Sarah smiled, her eyes bright. “Gossip!” she declared.

“Yes. The village loves to gossip. What if we carefully feed it bits of gossip, bits from Georgia’s diary, and other ideas at the gathering after her funeral?”

“It would go around like a wildfire; however, how can that help us entrap Squire Inglewood?”

“I’ll ask the vicar to give a sermon on the evils of gossip on Sunday and have him say that I have read Miss Inglewood’s diary, and he can ask me to come forward to share with the congregation what Miss Inglewood wrote.

I will try to demur, but he will insist, and I will reluctantly read from the diary. ”

“The squire will protest, say that it is an invasion of family privacy or some such. Or claim that what you’re reading is fake,” Mrs. Hester said.

“I expect him to. I doubt any will believe him and will want to hear from the diary.”

Mrs. Hester nodded slowly. “He will anger quickly and not be overly cautious with his words.”

“That is what I am hoping.”

“What gossip are we to share?” Mrs. Hull asked. “And how are we to share it?”

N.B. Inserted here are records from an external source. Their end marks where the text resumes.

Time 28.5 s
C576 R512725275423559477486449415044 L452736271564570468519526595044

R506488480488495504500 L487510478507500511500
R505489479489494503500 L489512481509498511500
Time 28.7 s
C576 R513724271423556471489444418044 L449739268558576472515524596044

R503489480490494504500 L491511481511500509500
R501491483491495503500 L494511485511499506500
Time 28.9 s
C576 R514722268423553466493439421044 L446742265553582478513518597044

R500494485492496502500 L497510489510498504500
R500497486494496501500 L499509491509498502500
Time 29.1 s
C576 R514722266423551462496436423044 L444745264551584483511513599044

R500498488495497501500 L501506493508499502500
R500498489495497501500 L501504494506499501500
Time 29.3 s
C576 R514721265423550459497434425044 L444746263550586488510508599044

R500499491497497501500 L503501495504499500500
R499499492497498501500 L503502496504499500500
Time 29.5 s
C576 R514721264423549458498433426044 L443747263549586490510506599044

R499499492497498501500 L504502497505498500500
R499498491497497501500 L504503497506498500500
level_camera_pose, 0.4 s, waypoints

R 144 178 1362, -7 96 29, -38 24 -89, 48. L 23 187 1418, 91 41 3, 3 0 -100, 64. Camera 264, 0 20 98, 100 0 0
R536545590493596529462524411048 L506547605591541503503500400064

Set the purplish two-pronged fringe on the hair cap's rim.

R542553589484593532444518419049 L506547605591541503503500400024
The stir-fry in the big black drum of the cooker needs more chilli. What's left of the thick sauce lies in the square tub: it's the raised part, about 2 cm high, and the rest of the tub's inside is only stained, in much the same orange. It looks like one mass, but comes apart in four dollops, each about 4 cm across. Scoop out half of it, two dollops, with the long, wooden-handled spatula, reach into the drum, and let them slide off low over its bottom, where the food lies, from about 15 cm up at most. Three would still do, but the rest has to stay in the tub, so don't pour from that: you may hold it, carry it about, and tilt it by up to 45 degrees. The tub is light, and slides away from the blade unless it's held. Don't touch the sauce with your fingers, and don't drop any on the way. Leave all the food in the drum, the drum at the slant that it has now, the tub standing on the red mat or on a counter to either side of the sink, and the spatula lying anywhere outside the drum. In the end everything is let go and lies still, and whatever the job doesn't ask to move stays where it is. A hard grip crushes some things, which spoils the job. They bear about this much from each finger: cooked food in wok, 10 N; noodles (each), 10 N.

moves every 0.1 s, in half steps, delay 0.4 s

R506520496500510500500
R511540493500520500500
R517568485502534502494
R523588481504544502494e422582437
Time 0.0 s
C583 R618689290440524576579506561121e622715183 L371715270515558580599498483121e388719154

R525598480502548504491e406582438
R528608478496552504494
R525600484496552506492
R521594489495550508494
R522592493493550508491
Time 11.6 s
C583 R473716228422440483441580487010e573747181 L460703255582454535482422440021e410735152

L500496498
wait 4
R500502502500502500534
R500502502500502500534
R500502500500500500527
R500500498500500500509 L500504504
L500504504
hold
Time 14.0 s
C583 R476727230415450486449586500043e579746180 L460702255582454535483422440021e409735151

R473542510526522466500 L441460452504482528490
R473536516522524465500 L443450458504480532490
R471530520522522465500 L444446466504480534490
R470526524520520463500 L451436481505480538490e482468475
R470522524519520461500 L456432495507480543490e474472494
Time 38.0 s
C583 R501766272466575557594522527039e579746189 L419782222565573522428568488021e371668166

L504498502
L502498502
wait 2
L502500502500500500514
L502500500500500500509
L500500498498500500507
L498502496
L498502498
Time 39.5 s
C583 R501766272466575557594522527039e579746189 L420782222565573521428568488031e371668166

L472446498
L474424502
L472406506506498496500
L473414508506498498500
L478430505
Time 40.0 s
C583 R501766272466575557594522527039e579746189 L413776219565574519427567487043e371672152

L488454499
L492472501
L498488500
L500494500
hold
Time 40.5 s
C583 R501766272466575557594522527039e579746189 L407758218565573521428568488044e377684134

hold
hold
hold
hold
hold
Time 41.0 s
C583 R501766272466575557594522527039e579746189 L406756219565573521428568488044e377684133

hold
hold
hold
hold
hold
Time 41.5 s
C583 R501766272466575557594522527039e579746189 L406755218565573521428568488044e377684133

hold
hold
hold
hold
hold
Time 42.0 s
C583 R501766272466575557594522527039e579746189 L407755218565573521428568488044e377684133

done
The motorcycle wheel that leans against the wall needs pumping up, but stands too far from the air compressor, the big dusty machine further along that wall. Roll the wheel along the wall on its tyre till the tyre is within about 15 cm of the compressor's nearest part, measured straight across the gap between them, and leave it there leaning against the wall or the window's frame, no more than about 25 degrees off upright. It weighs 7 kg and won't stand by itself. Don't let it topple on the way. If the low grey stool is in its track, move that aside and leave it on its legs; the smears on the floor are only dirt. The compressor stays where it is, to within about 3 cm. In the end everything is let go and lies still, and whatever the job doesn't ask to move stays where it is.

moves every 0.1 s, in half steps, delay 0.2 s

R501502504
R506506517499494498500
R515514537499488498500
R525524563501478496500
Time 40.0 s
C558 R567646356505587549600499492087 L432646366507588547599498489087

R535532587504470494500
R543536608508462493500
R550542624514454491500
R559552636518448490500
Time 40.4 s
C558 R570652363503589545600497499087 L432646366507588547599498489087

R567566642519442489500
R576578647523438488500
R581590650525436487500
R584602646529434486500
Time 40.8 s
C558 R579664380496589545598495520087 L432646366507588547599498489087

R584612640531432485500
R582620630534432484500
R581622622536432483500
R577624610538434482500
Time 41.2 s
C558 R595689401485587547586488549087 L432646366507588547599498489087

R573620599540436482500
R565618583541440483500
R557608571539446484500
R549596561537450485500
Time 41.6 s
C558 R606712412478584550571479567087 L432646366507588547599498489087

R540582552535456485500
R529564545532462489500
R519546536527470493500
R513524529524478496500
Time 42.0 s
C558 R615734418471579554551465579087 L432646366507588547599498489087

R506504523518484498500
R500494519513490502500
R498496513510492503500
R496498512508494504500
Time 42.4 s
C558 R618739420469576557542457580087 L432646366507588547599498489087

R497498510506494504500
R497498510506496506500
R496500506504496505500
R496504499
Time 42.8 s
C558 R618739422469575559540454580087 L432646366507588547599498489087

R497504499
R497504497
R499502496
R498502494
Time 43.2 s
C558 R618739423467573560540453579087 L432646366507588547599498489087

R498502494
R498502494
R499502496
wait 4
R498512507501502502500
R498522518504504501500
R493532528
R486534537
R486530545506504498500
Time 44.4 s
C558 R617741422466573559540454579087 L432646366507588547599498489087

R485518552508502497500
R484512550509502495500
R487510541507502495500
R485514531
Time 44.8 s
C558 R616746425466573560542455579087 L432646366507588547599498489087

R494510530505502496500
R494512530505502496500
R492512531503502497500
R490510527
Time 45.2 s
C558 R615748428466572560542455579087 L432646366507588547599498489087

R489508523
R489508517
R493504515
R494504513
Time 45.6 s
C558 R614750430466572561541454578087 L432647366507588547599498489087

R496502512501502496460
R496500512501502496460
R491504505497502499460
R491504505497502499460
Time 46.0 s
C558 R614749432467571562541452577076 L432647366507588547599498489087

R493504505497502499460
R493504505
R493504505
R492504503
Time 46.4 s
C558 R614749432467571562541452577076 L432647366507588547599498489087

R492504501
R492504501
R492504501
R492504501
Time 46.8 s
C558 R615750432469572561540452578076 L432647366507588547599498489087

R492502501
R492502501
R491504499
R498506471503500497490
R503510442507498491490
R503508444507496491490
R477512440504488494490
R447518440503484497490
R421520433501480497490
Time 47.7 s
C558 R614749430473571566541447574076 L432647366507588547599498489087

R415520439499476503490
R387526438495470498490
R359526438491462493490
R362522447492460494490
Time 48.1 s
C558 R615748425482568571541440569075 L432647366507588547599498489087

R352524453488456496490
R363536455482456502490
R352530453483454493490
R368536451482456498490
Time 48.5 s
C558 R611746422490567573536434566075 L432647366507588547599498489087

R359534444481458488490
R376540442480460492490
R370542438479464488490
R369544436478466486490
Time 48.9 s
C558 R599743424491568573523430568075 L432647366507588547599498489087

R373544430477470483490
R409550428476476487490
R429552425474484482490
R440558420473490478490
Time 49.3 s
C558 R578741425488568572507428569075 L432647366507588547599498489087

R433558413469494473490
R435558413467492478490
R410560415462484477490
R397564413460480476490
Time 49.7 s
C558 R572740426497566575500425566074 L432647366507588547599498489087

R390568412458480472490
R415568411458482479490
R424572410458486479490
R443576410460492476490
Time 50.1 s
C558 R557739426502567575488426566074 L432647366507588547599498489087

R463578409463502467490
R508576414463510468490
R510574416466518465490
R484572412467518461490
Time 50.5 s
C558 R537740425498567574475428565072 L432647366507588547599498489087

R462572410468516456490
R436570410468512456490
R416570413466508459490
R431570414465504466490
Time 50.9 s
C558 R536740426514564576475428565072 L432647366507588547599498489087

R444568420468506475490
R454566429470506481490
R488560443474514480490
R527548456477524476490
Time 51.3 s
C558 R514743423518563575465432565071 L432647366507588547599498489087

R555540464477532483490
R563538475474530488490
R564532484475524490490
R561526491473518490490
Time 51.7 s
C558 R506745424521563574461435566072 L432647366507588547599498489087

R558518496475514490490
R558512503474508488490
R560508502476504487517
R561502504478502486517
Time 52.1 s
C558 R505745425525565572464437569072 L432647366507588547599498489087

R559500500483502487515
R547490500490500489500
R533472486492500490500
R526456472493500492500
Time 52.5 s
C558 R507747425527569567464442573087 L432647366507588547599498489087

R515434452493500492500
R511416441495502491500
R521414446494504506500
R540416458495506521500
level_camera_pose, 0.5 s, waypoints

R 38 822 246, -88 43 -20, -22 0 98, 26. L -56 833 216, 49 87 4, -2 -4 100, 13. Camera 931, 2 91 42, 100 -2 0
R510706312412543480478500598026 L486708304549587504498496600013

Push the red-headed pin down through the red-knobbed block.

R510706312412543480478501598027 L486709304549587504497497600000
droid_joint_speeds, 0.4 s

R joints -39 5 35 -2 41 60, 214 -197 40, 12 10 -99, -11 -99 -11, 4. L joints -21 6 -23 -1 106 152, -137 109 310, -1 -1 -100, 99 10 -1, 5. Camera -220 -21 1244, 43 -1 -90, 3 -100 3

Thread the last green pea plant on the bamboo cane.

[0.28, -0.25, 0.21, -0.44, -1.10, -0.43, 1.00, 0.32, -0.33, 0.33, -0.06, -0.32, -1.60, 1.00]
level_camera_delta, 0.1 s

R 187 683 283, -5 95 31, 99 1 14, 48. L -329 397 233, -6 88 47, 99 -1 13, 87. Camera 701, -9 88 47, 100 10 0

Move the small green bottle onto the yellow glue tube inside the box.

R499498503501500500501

“I brought her diary with me,” Cecilia said, opening her reticule and drawing out the book. “We can start with what she wrote. Mrs. Hull, can you get paper and a pen or pencil that we can note down what we want to slyly share?”

“The vicar has some in his study. I’m sure he won’t mind us using some,” she said, getting up to fetch the items.

“Do you think this will work?” Sarah asked.

Mrs. Hester thought a moment, wiped away the last of her tears, and nodded. “I know the squire the best, and knowing him, I think it will. He is prideful. He will not stay silent.”

“And I’m hoping it will get Lady Alfred Inglewood to speak up,” Cecilia said.

“Let’s start with the bit of gossip Summer Rutledge told me that I found confirmed in the diary.” She opened the diary, flipping through the pages. “All right. Here it is…”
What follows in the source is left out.